O título da peça e do álbum vem de patches sonoros que Anthony Phillips tocou em um sintetizador, um fato um tanto irônico para um álbum com som tão acústico. Seu site explica: “Isso se origina de dois sons no sintetizador ARP Pro-Soloist, que Ant tocou no álbum. Houve um som com eco repetido que lembrou Ant e Mike Rutherford de um vôo de gansos e outro que tinha uma qualidade 'fantasmagórica', daí The Geese and the Ghost. No álbum finalizado, os sons podem ser ouvidos durante The Geese and the Ghost, parte 1, aos 4:40 (o som dos gansos) e aos 4:55 (o som do fantasma) na faixa.”

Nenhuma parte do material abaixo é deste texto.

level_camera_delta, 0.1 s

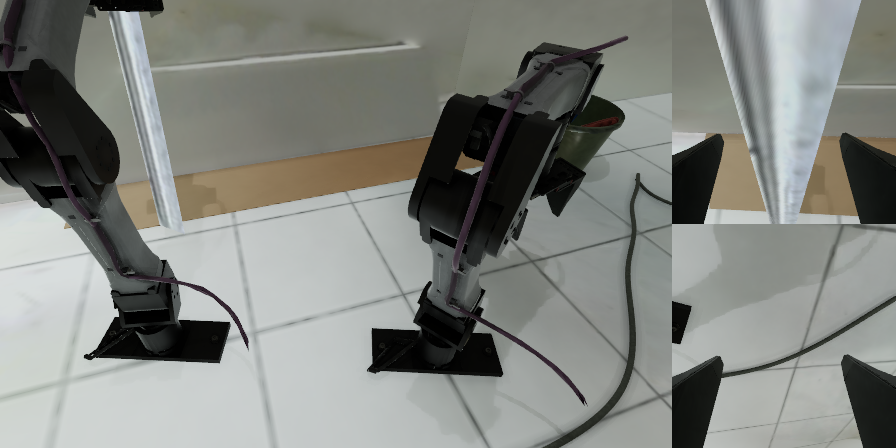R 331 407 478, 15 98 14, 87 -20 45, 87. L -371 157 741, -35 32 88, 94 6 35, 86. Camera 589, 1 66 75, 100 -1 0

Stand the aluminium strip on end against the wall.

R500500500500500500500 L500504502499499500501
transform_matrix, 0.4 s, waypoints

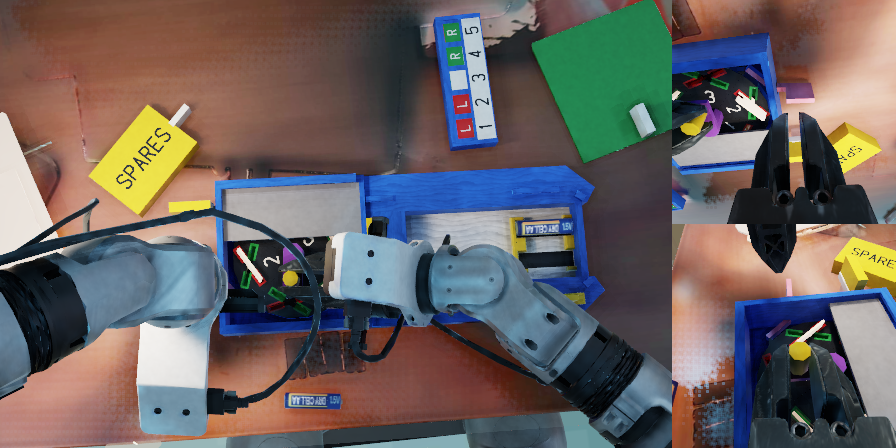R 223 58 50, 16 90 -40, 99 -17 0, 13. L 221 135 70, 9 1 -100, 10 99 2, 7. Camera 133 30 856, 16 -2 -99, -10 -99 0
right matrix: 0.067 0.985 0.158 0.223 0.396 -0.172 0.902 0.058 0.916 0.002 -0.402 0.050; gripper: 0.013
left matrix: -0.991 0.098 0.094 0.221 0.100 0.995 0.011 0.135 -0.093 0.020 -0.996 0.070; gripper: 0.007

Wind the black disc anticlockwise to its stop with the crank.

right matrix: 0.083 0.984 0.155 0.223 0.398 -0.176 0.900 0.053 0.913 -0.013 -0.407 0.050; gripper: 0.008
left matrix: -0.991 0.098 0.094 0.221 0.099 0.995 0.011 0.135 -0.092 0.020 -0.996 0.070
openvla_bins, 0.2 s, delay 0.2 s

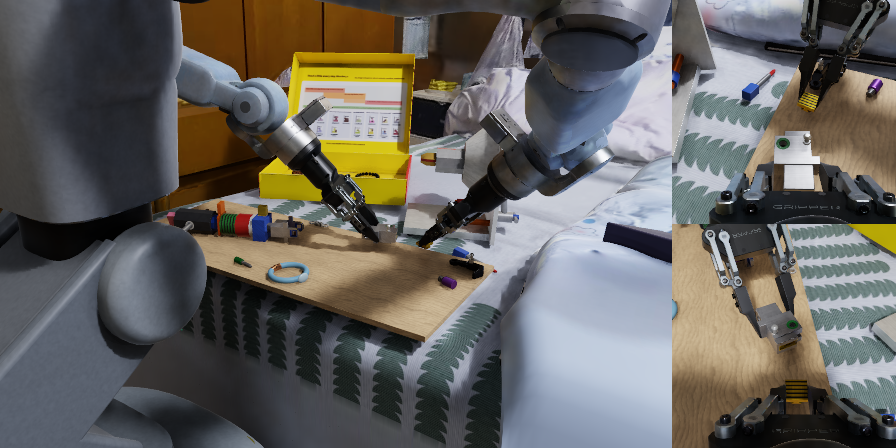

Os créditos de Anthony Phillips no álbum, além de escrever, arranjar e co-produzir a música, incluem tocar os seguintes instrumentos: violão acústico de 12 cordas, 6 cordas, clássico, elétrico de 6 e 12 cordas, baixo, dulcimer, bouzouki , sintetizador, mellotron, harmônio, piano, órgão, celeste, pin piano, bateria, glockenspiel, timbales, sinos e sinos, gongo. Uma grande conquista, mas uma bênção disfarçada. Agora que a gravação do álbum finalmente foi concluída, começou a última parte da jornada, a simples questão de lançar o álbum. Ou não é tão simples assim, como Anthony Phillips descobriu rapidamente. Ele começou a comprar o álbum em diversas gravadoras e descobriu que estava sendo comparado a Mike Oldfield, aquele outro jovem músico inglês que escreve longas peças instrumentais: “Acho que havia um forte sentimento de que obviamente poderia haver apenas um Mike Oldfield. Havia um sentimento muito grande disso... 'Ah, isso já foi feito, você sabe...'” Meses se passaram antes que alguém demonstrasse interesse. Por fim foi o selo americano Passport, que já assinou várias grandes bandas como Brand X, Camel e Nektar. Em um período em que o rock progressivo estava em sério declínio e o punk dominava as ondas do rádio, The Geese and The Ghost eram um estranho em uma terra estranha. Surpreendentemente, o disco foi capaz de dar uma olhada na lista dos 200 melhores LPs da Billboard, onde alcançou a posição # 191 em 9 de abril de 1977, oito anos depois de dois estudantes do ensino médio escreverem músicas em dois violões de 12 cordas.